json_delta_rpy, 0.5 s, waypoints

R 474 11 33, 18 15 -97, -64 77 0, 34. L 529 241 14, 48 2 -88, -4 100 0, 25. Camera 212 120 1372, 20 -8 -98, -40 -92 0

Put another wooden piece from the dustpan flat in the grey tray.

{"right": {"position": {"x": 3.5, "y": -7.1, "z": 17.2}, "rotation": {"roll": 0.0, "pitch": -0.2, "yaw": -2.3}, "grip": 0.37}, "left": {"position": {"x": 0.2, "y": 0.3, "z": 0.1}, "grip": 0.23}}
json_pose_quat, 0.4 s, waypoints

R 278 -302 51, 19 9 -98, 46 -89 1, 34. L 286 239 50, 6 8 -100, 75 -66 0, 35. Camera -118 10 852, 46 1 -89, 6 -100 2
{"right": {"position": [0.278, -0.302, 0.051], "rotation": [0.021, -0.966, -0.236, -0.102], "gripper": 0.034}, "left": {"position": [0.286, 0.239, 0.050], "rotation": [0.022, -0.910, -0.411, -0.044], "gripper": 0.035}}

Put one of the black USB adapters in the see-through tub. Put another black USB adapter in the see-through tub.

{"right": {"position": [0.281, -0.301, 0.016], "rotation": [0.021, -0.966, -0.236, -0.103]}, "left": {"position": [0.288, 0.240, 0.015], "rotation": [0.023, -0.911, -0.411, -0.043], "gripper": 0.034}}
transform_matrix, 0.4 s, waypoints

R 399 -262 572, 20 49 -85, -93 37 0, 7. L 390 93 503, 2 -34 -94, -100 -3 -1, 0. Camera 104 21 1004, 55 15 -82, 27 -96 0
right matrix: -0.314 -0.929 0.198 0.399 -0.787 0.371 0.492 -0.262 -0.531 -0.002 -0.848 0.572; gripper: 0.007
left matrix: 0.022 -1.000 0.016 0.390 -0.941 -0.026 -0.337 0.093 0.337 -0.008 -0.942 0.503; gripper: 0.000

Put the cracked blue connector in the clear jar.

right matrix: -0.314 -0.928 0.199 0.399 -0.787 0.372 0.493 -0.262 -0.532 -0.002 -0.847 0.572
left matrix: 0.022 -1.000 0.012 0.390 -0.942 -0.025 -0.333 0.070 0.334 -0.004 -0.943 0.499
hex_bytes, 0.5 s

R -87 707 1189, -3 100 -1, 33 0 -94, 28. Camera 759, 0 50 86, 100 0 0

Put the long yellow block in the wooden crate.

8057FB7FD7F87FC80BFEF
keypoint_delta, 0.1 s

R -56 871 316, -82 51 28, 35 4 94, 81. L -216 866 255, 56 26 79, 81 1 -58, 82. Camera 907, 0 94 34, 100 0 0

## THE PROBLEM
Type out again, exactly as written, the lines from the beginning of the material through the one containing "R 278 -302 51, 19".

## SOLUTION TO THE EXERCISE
json_delta_rpy, 0.5 s, waypoints

R 474 11 33, 18 15 -97, -64 77 0, 34. L 529 241 14, 48 2 -88, -4 100 0, 25. Camera 212 120 1372, 20 -8 -98, -40 -92 0

Put another wooden piece from the dustpan flat in the grey tray.

{"right": {"position": {"x": 3.5, "y": -7.1, "z": 17.2}, "rotation": {"roll": 0.0, "pitch": -0.2, "yaw": -2.3}, "grip": 0.37}, "left": {"position": {"x": 0.2, "y": 0.3, "z": 0.1}, "grip": 0.23}}
json_pose_quat, 0.4 s, waypoints

R 278 -302 51, 19 9 -98, 46 -89 1, 34. L 286 239 50, 6 8 -100, 75 -66 0, 35. Camera -118 10 852, 46 1 -89, 6 -100 2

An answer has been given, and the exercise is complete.